Currently, I'm not using Zoom at work, so I cannot tell if that issue happens with it.

the-rich-piana commented 5 months ago

@dxps Is the flickering happening when you plug in a monitor or only with Teams? Could be a purely MS Teams related problem.

dxps commented 5 months ago

@the-rich-piana It started happenning when having the external monitor plugged in. But while the flickering started, it continued even after disconnecting the external monitor.

Meanwhile, I did:

  1. Run kernelstub -a amdgpu.sg_display=0 and rebooted the OS, just for sure.
  2. Lowered the VRAM usage by (unfortunately) disabling one (lovely) Gnome extension (details here).

Yes, it started while using Ms Teams, both Web version and desktop one.

I'll see if today it will appear again (while continuing to run both versions of Ms Teams and watching the VRAM usage using amdgpu_top).

IncrediblePony commented 5 months ago

@dxps Is the flickering happening when you plug in a monitor or only with Teams? Could be a purely MS Teams related problem.

It is not. I have experienced it with Android Studio, Chrome, Firefox, Slack and many more.

I ran Ubuntu 23.10 for about 6 months with not too many issues.

Last week I installed a clean Debian 12 and went to town.
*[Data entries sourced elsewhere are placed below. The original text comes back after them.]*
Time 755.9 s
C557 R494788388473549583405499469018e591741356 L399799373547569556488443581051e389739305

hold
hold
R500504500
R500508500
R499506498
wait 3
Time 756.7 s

Some issues still occur with flickering if I'm too "aggressive" when starting the PC. If the external (daisy chained) monitors are plugged on boot, right after login there is about a 30% chance I get the flickering issue out of the box. If I have the monitors disconnected and wait about 10 seconds after login, and then plug it in I have about 2% chance of experiencing the flickering.

As far as my travels have taken me across the internet the issue seems to stem from two factors:

  1. My Lenovo Legion Slim 5 16APH8 is a piece of sh*t and the hardware components have been picked by lenovo the same way I make fastfood choices when hammered.
  2. There is a discrepency between the AMD Ryzen™ 5 7640HS w/ Radeon™ 760M Graphics × 12 and NVIDIA GeForce RTX™ 4060 Laptop GPU / AMD Radeon™ Graphics setup that neither AMD or NVIDIA seems to want to do anything about.
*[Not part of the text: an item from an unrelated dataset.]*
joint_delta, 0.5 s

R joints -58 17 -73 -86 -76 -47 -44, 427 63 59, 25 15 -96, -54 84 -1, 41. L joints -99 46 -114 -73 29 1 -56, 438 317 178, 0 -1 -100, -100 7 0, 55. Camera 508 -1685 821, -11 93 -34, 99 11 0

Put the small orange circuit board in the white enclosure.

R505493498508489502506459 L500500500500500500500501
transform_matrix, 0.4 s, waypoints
I have tried giving my machines BIOS options all the juice it can take and reduced the juice by 90% neither of those options seems to mitigate the issue.

At this point to VERY much looks like a software/driver issue. At this point in time I'm not even sure that my Debian machine is using the RTX 4060 GPU at all even though I have installed every driver known to man and tried to force discrete graphics or just use dynamic graphics. I am at a loss for now.

Hopefully this issue stays open and enough people find it that someone somewhere can do something.

IncrediblePony commented 5 months ago

https://youtube.com/shorts/ceflbk80oPc?si=-TuIhVwFaqhvU5DN

This is the latest behaviour on Debian 12 for me

the-rich-piana commented 5 months ago

@dxps what the hell. I'm not sure we have the same issue to be honest. That looks like some serious GPU artifacting. Imo that could be hardware related. I never experienced that, for me it was just a white blank screen.

dxps commented 5 months ago

I solved the problem by disabling a Gnome extension that was quite vram hungry (details here). Also, maybe relevant, I'm on on older 6.5.6 kernel, instead of 6.8.0, due to another issue (details here).

IncrediblePony commented 5 months ago

I solved the problem by disabling a Gnome extension that was quite vram hungry (details here). Also, maybe relevant, I'm on on older 6.5.6 kernel, instead of 6.8.0, due to another issue (details here).

Will attempt to monitor VRAM usage a bit more close to perhaps pinpoint issues.